I don't think it's taxis being rare that's the problem. You could always call a taxi or a car service, and occasionally I'd see people do that from bars. Which seems to be the basic model here too, call a vehicle to a location and wait for it to arrive. And business travelers already take car/limo services to the airport when they're being reimbursed. But most people avoid taxis/cars because it's expensive, and because you've always got your own car anyway (and parking is easy/free). Maybe in a smallish area around Montrose or Rice Village it'd work, but I don't see people taking Uber/Lyft to most of the city, unless they really cut the prices (which doesn't seem to be their strategy). If you're going downtown and live in Clear Lake or Bellaire, you could today avoid driving and pay ~$100 in round-trip taxi/limo fare. But nobody does. Or, you could in the future pay ~$100 to Uber/Lyft for the same thing. Will this entice more people? My guess is not many.


Their prices are actually pretty low in Houston, lower than I expected. E.g. Bellaire to Downtown $12-$17; Clear Lake to Downtown, $28-$37 estimate. Not that bad. I could see myself (and other people) using it, even for crosstown trips.

Edit: The base fare is $1.90 and $0.19/min, $1.48/mi - minimum $5.70. Compare to NYC where it's $3 base fare, $0.40/min and $2.15/mi with an $8 minimum. That's quite a difference.


Suburban commuters of course won't use taxis or Uber. But Houston is experiencing an urban revitalization. Almost everybody I know either lives in the loop or wants to.

For folks in the loop, having easy transportation to/from bars, for instance, makes Uber pretty attractive.


Interesting; I haven't seen an in-town movement in my social circles. If anything the opposite: big movement outwards, to areas that used to be considered way out but are now becoming part of the city in a huge exurban development boom. People who used to live inside Beltway 8 are moving to areas that I used to think of as farmland but are now apparently big growth areas, along the I-10 corridor towards Katy in the west, and along the I-45 corridor towards League City in the southeast. The "energy corridor" around the Westlake area in particular seems to be an center of activity pulling growth out along I-10 westwards.

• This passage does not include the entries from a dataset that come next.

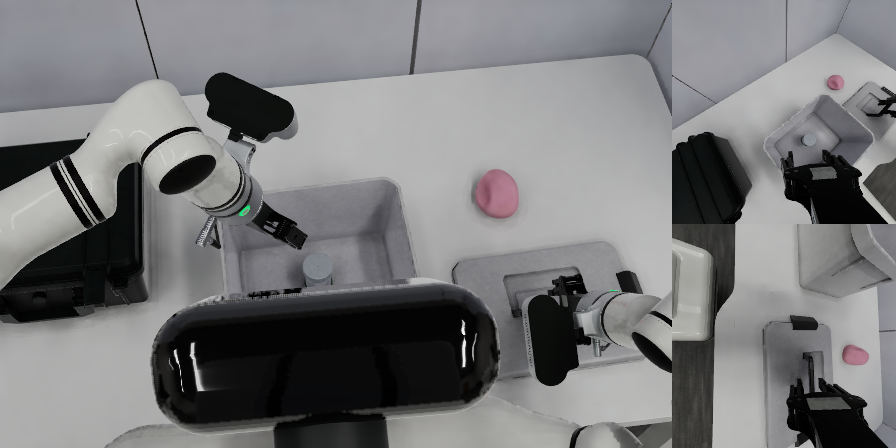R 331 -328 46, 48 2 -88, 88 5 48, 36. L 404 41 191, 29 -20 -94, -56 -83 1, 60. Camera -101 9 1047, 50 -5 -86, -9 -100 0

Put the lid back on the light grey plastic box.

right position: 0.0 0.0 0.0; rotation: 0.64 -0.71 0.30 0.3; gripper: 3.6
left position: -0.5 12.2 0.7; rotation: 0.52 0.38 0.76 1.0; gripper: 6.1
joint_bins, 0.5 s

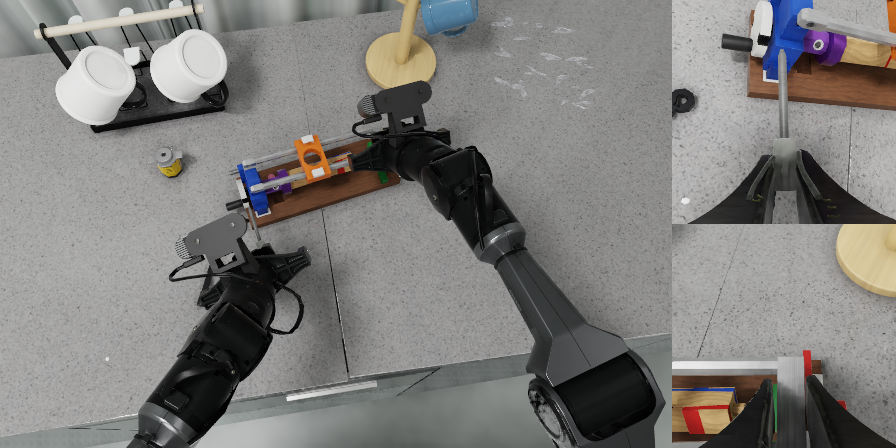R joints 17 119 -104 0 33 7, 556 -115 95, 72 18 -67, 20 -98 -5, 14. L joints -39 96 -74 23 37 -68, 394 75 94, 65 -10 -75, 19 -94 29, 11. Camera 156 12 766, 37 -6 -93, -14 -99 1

It's happening both ways. The finance and finance-related things are all downtown and the inner-loop is gentrifying. So is the East End (in a BIG way).

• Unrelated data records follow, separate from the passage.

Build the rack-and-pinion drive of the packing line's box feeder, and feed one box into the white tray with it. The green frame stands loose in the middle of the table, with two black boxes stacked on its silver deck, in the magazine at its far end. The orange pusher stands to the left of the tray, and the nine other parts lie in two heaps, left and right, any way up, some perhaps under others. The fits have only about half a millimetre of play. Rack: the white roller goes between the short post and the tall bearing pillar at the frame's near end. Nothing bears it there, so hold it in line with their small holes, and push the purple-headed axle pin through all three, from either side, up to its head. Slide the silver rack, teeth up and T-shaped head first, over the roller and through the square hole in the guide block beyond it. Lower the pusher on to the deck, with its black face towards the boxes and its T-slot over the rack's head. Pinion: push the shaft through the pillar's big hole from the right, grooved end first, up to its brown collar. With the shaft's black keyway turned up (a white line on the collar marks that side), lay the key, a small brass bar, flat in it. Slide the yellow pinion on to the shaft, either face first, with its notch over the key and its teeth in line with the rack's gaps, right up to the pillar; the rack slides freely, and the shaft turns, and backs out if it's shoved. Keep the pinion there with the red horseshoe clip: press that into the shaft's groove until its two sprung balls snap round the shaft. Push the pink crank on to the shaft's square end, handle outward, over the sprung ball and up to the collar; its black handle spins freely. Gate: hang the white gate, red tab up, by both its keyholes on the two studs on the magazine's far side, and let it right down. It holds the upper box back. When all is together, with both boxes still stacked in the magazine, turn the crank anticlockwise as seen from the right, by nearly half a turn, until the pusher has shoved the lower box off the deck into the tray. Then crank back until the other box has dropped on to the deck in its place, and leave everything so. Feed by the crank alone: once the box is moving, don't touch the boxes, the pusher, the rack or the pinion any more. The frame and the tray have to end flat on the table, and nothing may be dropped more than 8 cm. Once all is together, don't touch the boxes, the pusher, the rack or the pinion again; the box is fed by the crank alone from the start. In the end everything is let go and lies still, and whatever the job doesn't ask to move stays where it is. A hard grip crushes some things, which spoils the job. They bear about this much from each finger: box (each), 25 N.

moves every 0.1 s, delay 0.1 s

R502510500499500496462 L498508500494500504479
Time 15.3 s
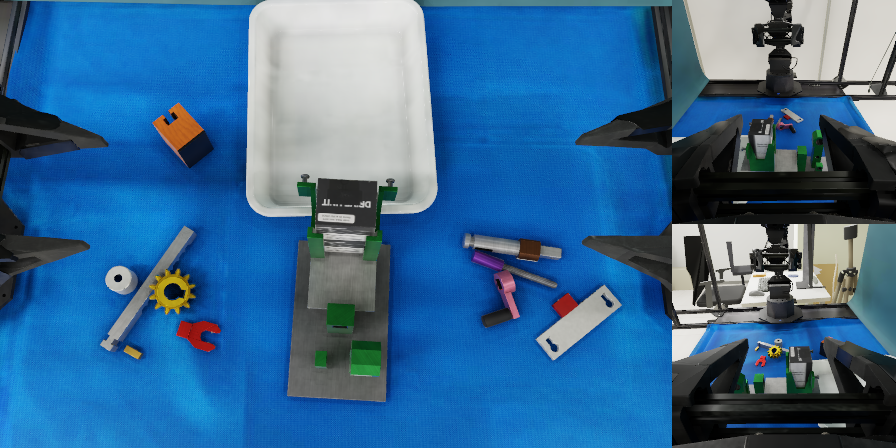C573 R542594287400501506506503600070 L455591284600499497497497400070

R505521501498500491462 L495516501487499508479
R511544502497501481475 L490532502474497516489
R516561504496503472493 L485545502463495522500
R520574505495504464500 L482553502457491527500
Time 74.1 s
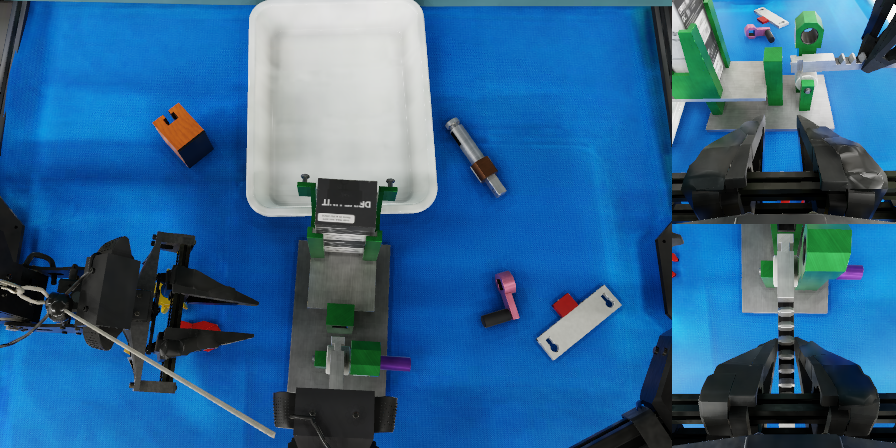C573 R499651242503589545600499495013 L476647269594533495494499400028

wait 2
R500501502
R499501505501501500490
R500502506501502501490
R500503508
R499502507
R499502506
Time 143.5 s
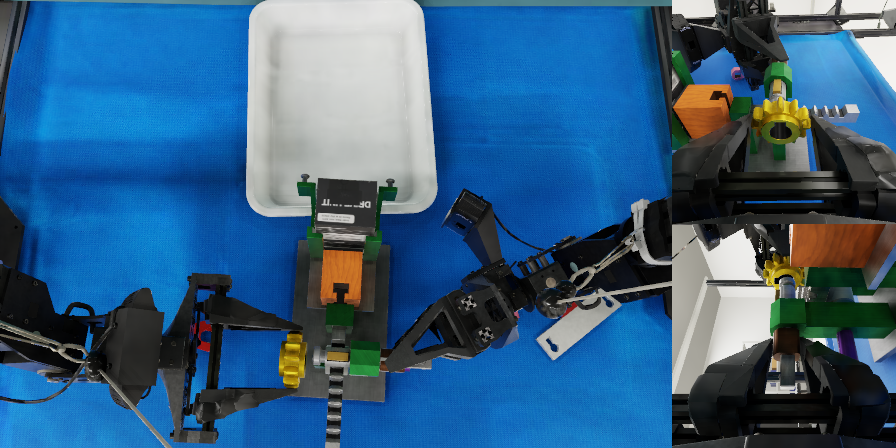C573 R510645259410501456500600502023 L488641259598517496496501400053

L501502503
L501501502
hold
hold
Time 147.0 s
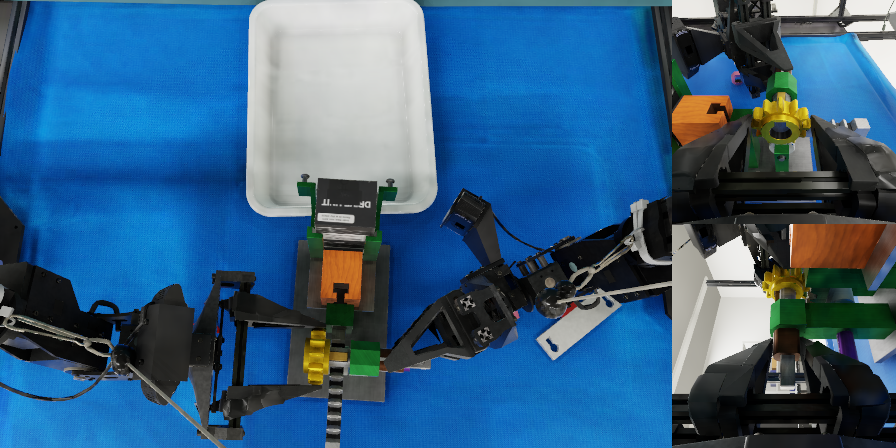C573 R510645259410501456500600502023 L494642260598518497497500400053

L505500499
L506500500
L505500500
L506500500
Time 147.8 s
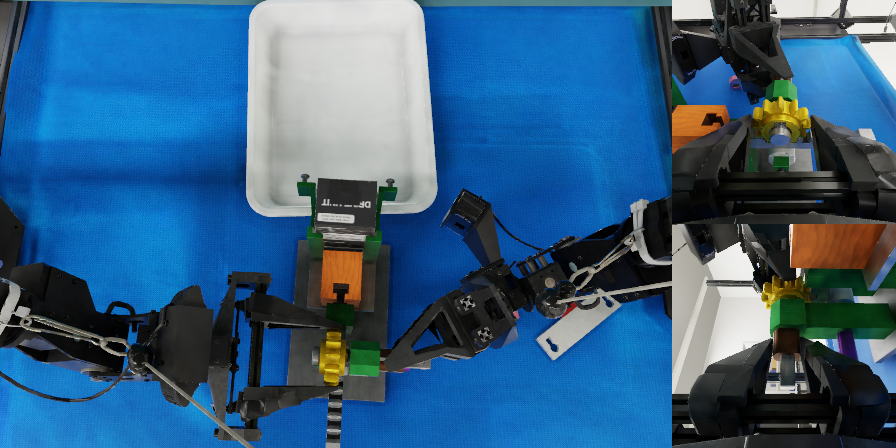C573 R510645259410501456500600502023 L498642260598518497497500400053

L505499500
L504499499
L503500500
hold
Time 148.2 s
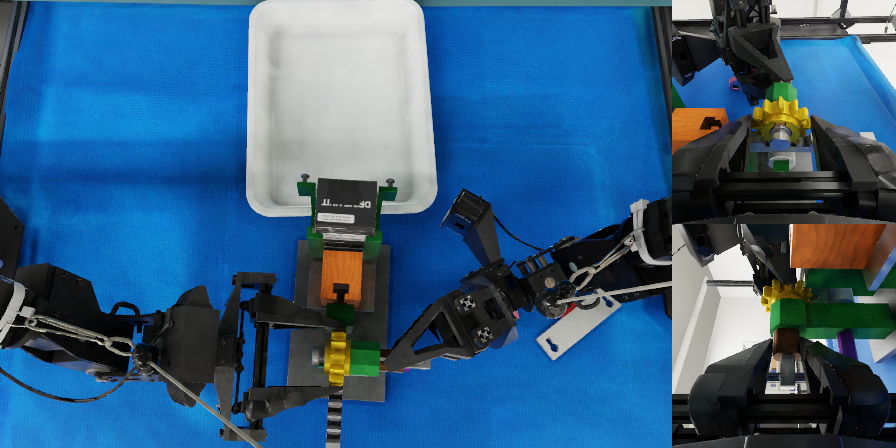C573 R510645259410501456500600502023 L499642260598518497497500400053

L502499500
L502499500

BUT because the oil companies are moving their operations west (BP and others) and north (Exxon) people are also migrating those directions.

You would think this would mean that real-estate prices in the donut between the loop and the beltway would be pushed downward but it's not happening. The population seems to be growing faster than the "city" expands so prices are going up everywhere.


A number of the oil companies have left downtown in the last few years and moved to the Westlake energy corridor along 10. As a result, their employees have moved out to Katy, Sugarland, etc.

Shell and BP have both built huge new campuses in West Houston. BP even claims to have built the world's largest commercial research supercomputer in their Westlake campus.